# How to reliably compute the group delay of a comb filter

I applied the following FIR comb filter in real-time:

y[n]=x[n]-x[n-40]


Since this is an FIR, the group delay is D=(N-1)/2=20 samples. After applying the filter to a signal, I tried to use cross correlation between the filtered and unfiltered signal, to reproduce D computationally by determining the argmax of the cross correlation (I do have a need to the delay this way). The issue is that I get too peaks in the cross correlation, one at zero lag and another at 20 lag. But the peak at zero lag is the maxima which means the peak at 20 lag which is the correct lag is ignored. This method work really well with other filters like averaging filters.

Does anyone know while I get a the peak at zero which is overshadowing the real peak? Is this normal for comb filters? Is there another method to compute delays using the filtered and unfiltered signal other than cross correlation?

Since this is an FIR, the group delay is D=(N-1)/2=20 samples.

No, since this is a linear phase (i.e. symmetric or anti-symmetric) filter, the group delay is half the length! (being a FIR isn't sufficient.)

The issue is that I get too peaks in the cross correlation, one at zero lag and another at 20 lag.

Write down the formula for auto-correlation at zero lag. Compare that to the formula of "energy of a signal". They are identical!

This really shouldn't surprise you!

This method work really well with other filters like averaging filters.

This method works with anything that has a non-zero zero-lag coefficient.
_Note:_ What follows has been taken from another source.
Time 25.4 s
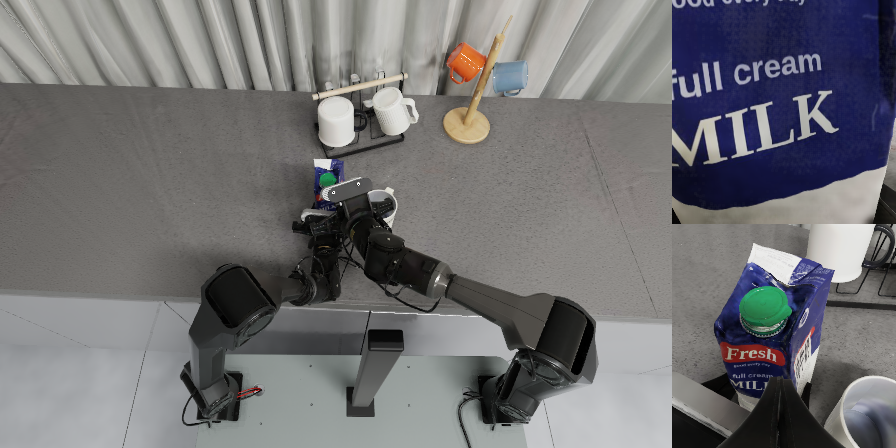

Does anyone know while I get a the peak at zero which is overshadowing the real peak?

Yes, because autocorrelation at zero is simply the energy. And since correlation is a linear, and your system passes through the original signal, plus a delayed version of it, you get the sum of the auto-correlation of the input signal and the cross-correlation of your delayed signal and the input signal.

The 20-lag peak is no "realer" than the 0-lag peak.

Is this normal for comb filters?

This is normal for any linear time-invariant system.

Is there another method to compute delays using the filtered and unfiltered signal other than cross correlation?

The group delay is really defined as derivative of the phase of your signal over frequency. If in doubt, estimate the spectrum of your system, and derive its phase. You'll notice that only a few specific systems (linear-phase, see above) have constant group delay.

Hence, I'm not sure your cross-correlation had much to do with group delay to begin with.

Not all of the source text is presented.